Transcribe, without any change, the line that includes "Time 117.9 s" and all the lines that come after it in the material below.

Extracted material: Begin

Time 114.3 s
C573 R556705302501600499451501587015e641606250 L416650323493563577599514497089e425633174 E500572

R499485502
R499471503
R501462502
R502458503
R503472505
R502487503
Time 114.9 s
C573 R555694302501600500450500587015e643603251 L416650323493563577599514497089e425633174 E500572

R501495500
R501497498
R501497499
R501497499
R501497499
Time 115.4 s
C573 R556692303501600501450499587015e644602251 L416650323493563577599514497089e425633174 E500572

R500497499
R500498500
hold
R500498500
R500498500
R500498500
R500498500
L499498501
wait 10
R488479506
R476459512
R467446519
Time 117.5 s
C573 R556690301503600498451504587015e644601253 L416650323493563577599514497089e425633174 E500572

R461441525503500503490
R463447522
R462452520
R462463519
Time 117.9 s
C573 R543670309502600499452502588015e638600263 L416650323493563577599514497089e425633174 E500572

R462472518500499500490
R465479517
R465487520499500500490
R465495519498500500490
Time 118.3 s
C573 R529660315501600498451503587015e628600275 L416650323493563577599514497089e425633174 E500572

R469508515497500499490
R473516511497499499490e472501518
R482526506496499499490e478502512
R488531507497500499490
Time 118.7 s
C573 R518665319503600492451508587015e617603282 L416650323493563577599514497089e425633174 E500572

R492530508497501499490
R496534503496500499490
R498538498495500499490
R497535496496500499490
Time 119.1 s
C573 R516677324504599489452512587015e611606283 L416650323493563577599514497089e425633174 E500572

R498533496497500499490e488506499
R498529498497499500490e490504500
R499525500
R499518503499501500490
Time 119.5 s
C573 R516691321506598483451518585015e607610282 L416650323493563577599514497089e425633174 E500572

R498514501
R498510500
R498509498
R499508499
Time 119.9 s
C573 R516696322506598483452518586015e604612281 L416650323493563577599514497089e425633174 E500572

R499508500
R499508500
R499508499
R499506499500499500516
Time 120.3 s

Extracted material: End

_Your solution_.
Time 117.9 s
C573 R543670309502600499452502588015e638600263 L416650323493563577599514497089e425633174 E500572

R462472518500499500490
R465479517
R465487520499500500490
R465495519498500500490
Time 118.3 s
C573 R529660315501600498451503587015e628600275 L416650323493563577599514497089e425633174 E500572

R469508515497500499490
R473516511497499499490e472501518
R482526506496499499490e478502512
R488531507497500499490
Time 118.7 s
C573 R518665319503600492451508587015e617603282 L416650323493563577599514497089e425633174 E500572

R492530508497501499490
R496534503496500499490
R498538498495500499490
R497535496496500499490
Time 119.1 s
C573 R516677324504599489452512587015e611606283 L416650323493563577599514497089e425633174 E500572

R498533496497500499490e488506499
R498529498497499500490e490504500
R499525500
R499518503499501500490
Time 119.5 s
C573 R516691321506598483451518585015e607610282 L416650323493563577599514497089e425633174 E500572

R498514501
R498510500
R498509498
R499508499
Time 119.9 s
C573 R516696322506598483452518586015e604612281 L416650323493563577599514497089e425633174 E500572

R499508500
R499508500
R499508499
R499506499500499500516
Time 120.3 s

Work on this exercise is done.